As an aside, Why do you think your ds kicked your dh intentionally 4 times and didn't stop, despite being told? Not that this makes it justifiable. I'm just saying that is odd, unusual, telling? About the relationship between ds and dh?

Oblomov16 · 22/06/2016 17:22

I'm not convinced about the autism blaming here either.

quietbatperson · 22/06/2016 19:50

This reply has been deleted

Message withdrawn at poster's request.

NameChange30 · 22/06/2016 20:39

quiet
Work stress!
Depression!
They're the excuses I come across most often.

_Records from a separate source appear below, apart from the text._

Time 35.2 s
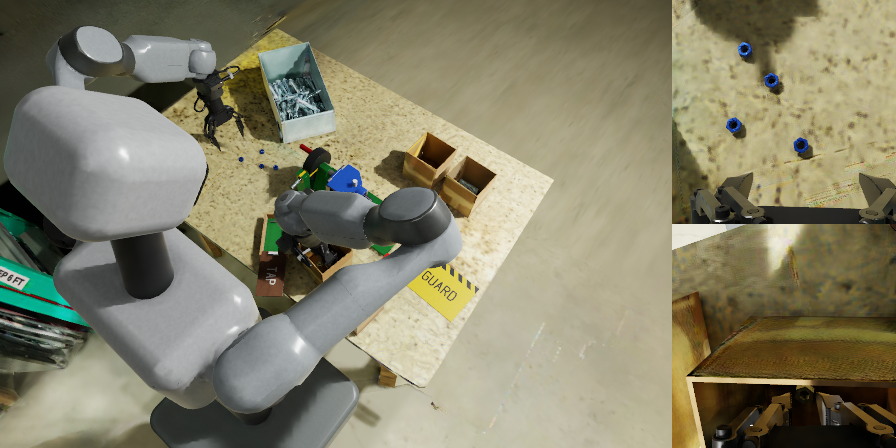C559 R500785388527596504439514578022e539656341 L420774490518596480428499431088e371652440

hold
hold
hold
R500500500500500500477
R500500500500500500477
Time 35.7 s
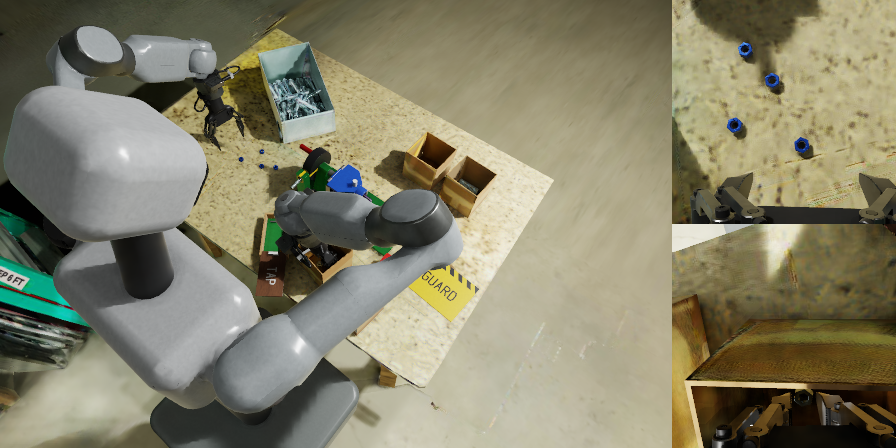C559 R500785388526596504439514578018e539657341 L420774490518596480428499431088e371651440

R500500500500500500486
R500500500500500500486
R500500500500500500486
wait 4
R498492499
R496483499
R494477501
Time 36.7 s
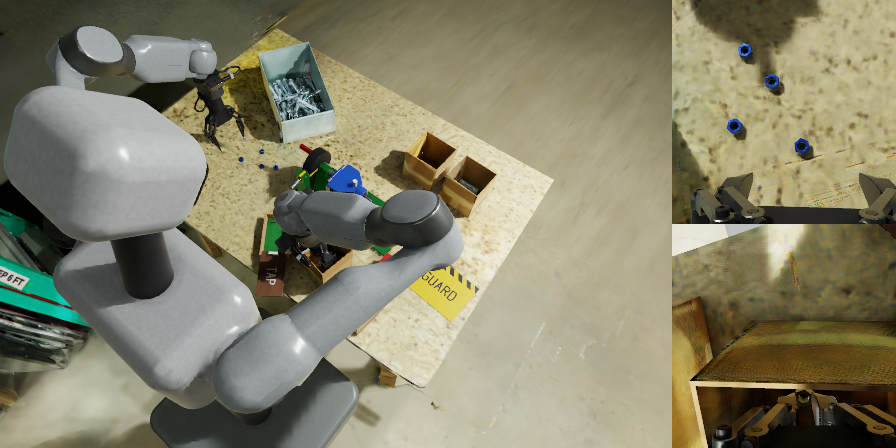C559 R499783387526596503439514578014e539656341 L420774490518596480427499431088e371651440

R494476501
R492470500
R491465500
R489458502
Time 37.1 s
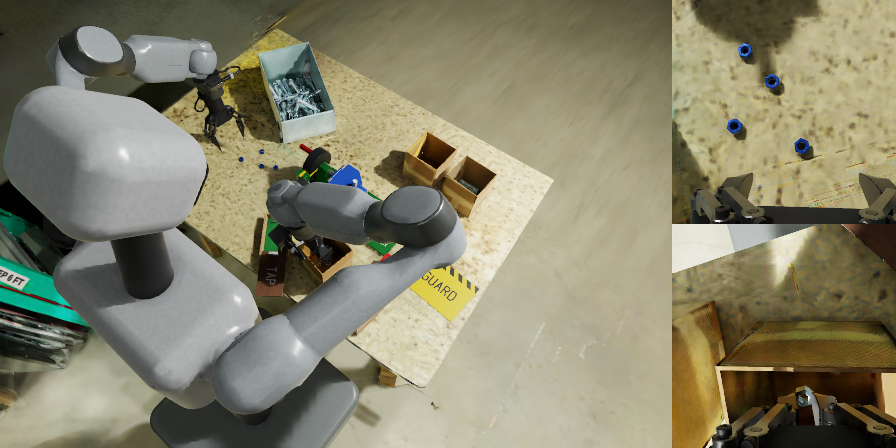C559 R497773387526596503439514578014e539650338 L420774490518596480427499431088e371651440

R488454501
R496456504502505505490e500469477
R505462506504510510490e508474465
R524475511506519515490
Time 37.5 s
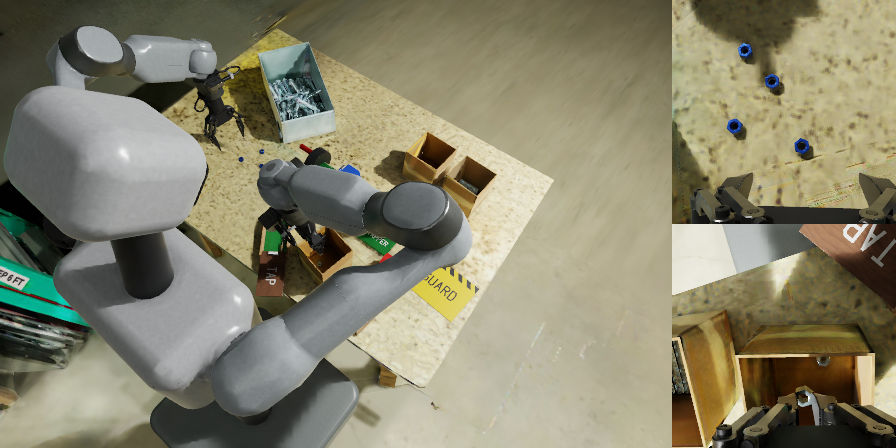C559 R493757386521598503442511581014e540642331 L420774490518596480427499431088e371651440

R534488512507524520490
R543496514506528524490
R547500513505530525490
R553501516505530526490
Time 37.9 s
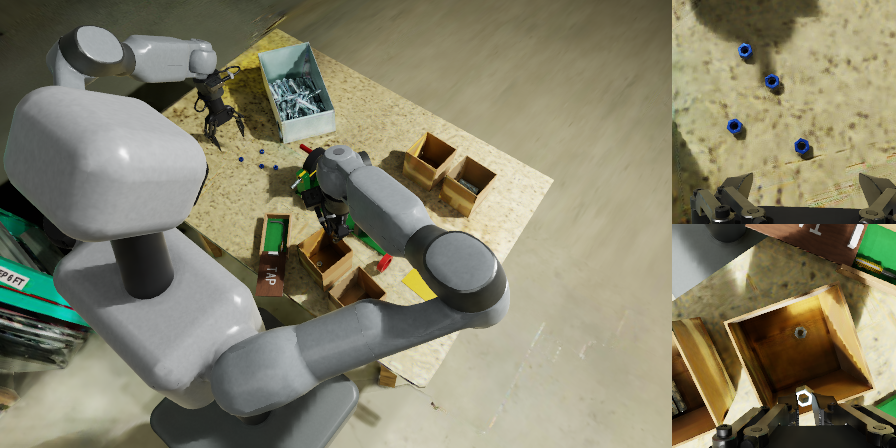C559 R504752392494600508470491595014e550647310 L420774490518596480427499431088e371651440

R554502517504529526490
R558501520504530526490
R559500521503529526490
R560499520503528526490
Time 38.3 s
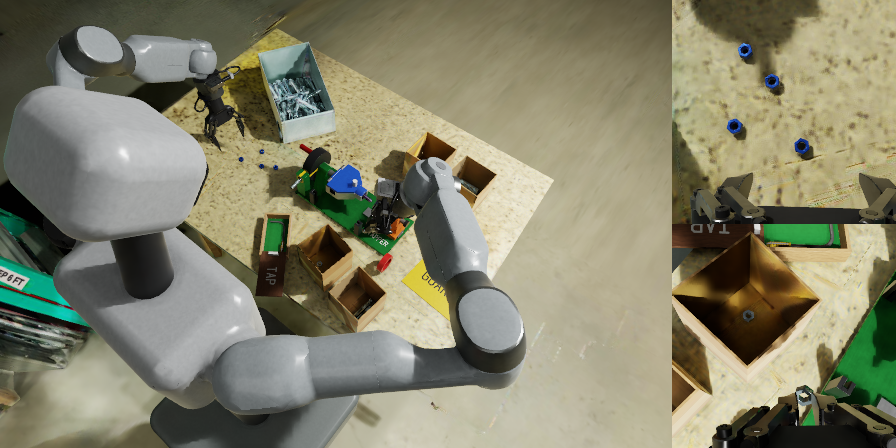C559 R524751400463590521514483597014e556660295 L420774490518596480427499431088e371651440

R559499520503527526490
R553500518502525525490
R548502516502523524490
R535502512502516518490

It makes me want to punch someone break the talk guidelines.

RiverTam · 22/06/2016 20:49

OP, I hope you and your DS are OK.

Tryingtowait · 22/06/2016 20:52

I've been watching this post hoping the OP updates. Hope the family is ok :(

LaBelleOtero · 22/06/2016 21:32

I hope you and your DS are fine OP.

However the incident resolved itself, I hope your DH at least agreed to parenting classes.

Smerlin · 22/06/2016 21:41

I hope you have sorted this out. If your son was in my year group and came in with a bump as you have described, any suspicious answer when questioned would lead to a call to the safeguarding hub and possibly not sending your child home that evening without consent from SS. So yes, you are minimising emotional and now physical abuse.

LaBelleOtero · 22/06/2016 21:52

We don't know what happened. Maybe the Op is at her DMs and doesn't have time (or the inclination) to update.

MaddyHatter · 22/06/2016 22:48

Oh, are we playing Autism Bingo now?

Fucks sake.

DixieNormas · 22/06/2016 23:10

This reply has been deleted

Message withdrawn at poster's request.